The first wave of major generative AI tools were largely trained on “publicly available” Data – basically, anything that can be mined from the internet. Now, training data sources are increasingly restricting access and pushing for licensing deals. As the search for additional data sources has intensified, new licensing companies have emerged to keep the source material flowing.
He Dataset Providers Alliancea trade group formed this summer, wants to make the AI industry more standardized and fair. To that end, it has just published a position paper outlining its positions on major AI-related issues. The alliance is made up of seven AI licensing companies, including a music copyright management firm. CopyrightJapanese stock photo market Pixtaand a generative AI copyright licensing startup Calliope Networks(At least five new members will be announced in the fall.)
The DPA advocates for an explicit consent system, meaning that data can only be used after creators and rights holders give explicit consent. This represents a significant shift from the way most major AI companies operate. Some have developed their own explicit consent systems, which put the burden on data owners to take down their work on a case-by-case basis. Others offer no explicit consent at all.

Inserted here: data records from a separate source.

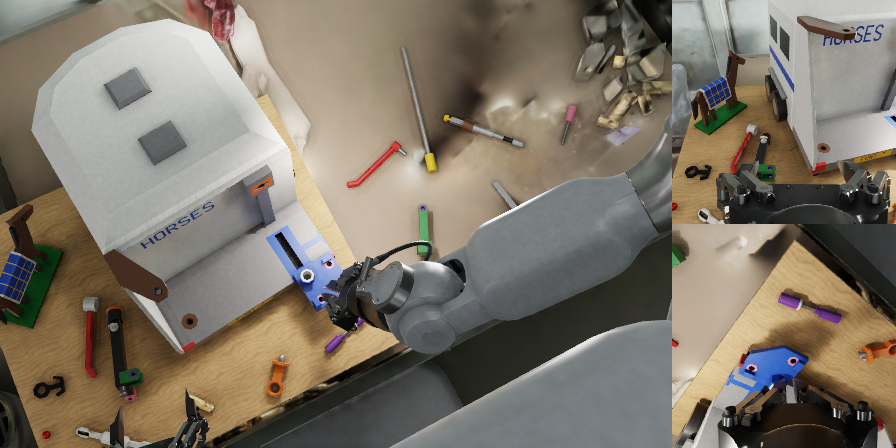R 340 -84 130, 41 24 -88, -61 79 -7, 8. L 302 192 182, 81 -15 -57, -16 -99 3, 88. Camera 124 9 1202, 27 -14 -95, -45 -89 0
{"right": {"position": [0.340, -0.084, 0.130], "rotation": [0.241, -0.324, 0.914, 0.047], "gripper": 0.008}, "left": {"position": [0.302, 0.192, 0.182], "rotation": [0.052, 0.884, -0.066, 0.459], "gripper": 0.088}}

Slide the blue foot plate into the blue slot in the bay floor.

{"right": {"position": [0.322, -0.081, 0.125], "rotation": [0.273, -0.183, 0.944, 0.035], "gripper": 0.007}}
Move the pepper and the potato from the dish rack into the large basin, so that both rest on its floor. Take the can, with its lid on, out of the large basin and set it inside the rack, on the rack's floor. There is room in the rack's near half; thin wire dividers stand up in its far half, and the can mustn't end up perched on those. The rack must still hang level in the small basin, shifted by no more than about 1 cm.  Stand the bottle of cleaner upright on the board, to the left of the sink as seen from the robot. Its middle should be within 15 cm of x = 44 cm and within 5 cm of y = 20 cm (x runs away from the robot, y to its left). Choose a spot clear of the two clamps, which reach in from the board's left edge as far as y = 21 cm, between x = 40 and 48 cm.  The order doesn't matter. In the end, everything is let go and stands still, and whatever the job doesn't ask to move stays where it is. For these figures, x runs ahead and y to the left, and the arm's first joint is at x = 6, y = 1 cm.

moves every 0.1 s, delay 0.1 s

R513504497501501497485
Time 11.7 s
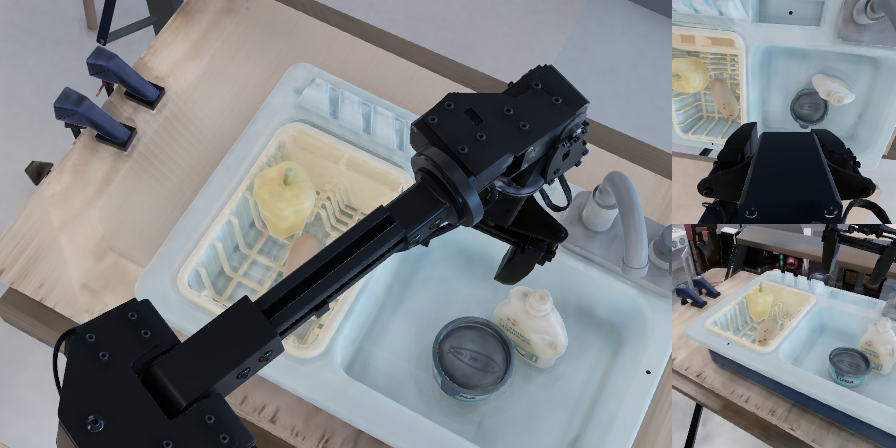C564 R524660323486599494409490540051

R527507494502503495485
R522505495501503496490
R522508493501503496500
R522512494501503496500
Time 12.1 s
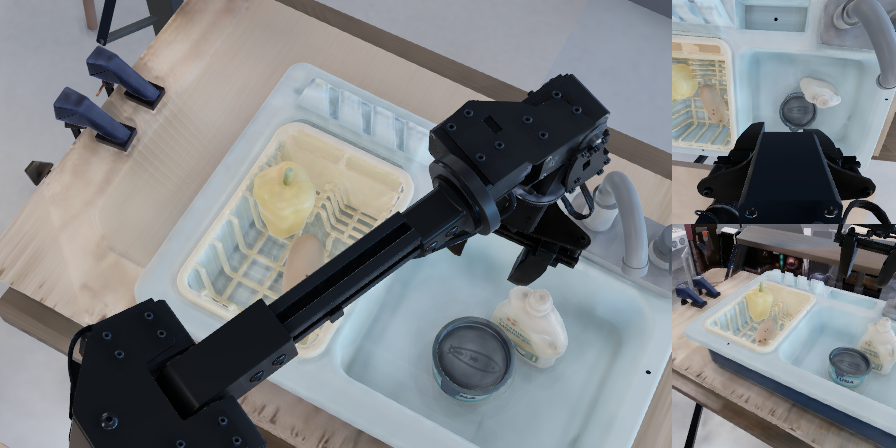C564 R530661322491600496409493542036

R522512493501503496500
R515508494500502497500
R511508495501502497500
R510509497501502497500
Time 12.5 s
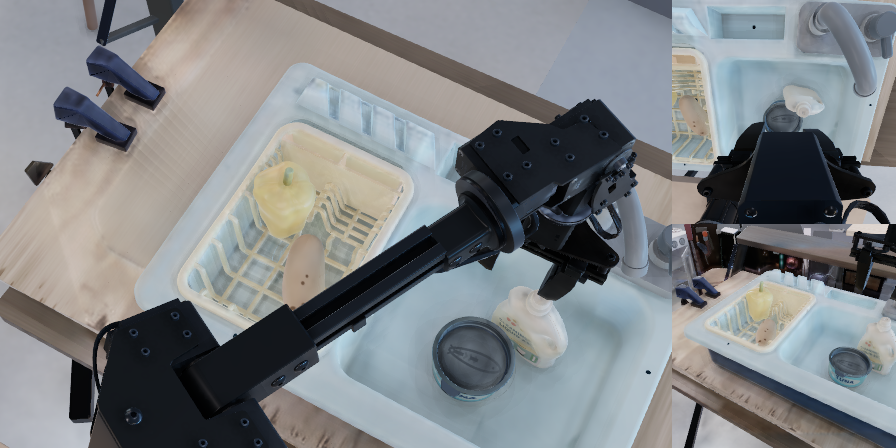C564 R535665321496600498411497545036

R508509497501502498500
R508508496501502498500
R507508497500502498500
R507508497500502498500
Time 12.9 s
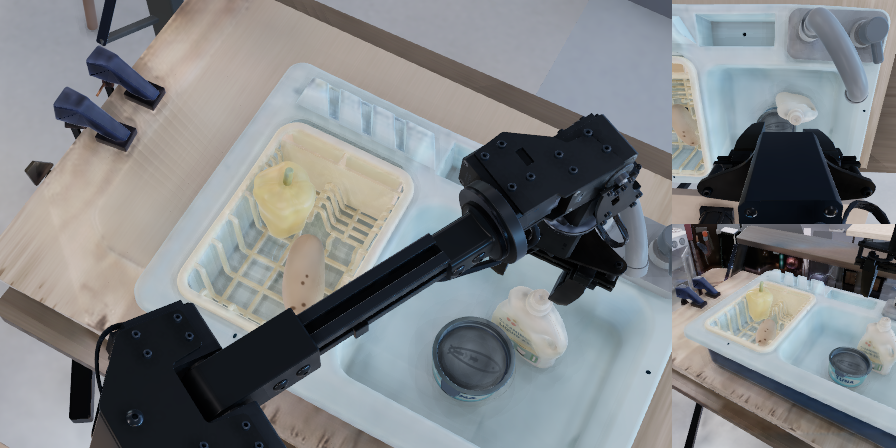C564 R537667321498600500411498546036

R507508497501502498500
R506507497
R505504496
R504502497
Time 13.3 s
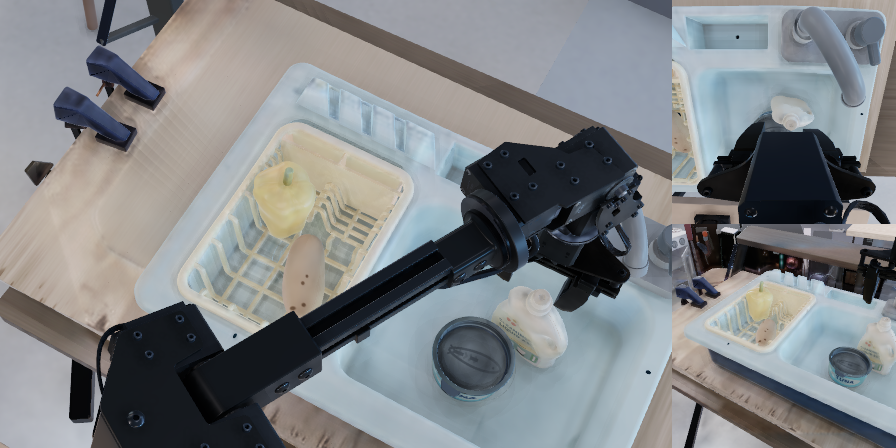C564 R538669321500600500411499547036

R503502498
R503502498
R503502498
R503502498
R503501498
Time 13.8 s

The DPA, which expects members to respect its opt-in rule, sees this route as far more ethical. “Artists and creators should be involved,” says Alex Bestall, chief executive of Rightsify, the music data licensing company. World Copyright Exchangewho led the initiative. Bestall sees the option to participate as a pragmatic and moral approach: “Selling publicly available data sets is a way to get sued and not have credibility.”
Ed Newton-Rex, a former AI executive who now runs the ethical AI nonprofit Fairly Trained, says opt-outs are “fundamentally unfair to creators,” adding that some may not even know when they are offered. “It’s particularly good to see the DPA requiring opt-outs,” he says.
Shayne Longpre, the leader of the Data Provenance Initiativea volunteer collective that audits AI datasets, finds the DPA’s efforts to source data ethically admirable, though he suspects the opt-in standard could be a tough sell, given the sheer volume of data most current AI models require. “Under this regime, you’re either going to run out of data or you’re going to have to pay a lot,” he says. “It might be that only a few players, big tech companies, can afford to license all that data.”
In the document, the DPA opposes compulsory licensing by governments and advocates a “free market” approach in which data creators and AI companies negotiate directly. Other guidelines are more granular. For example, the alliance suggests five possible compensation structures to ensure that creators and rights holders are adequately remunerated for their data. These include a subscription-based model, a “usage-based license” (where fees are paid for use), and an “outcome-based” license, where royalties are tied to profits. “These could work for anything from music to images, movies, TV or books,” Bestall says.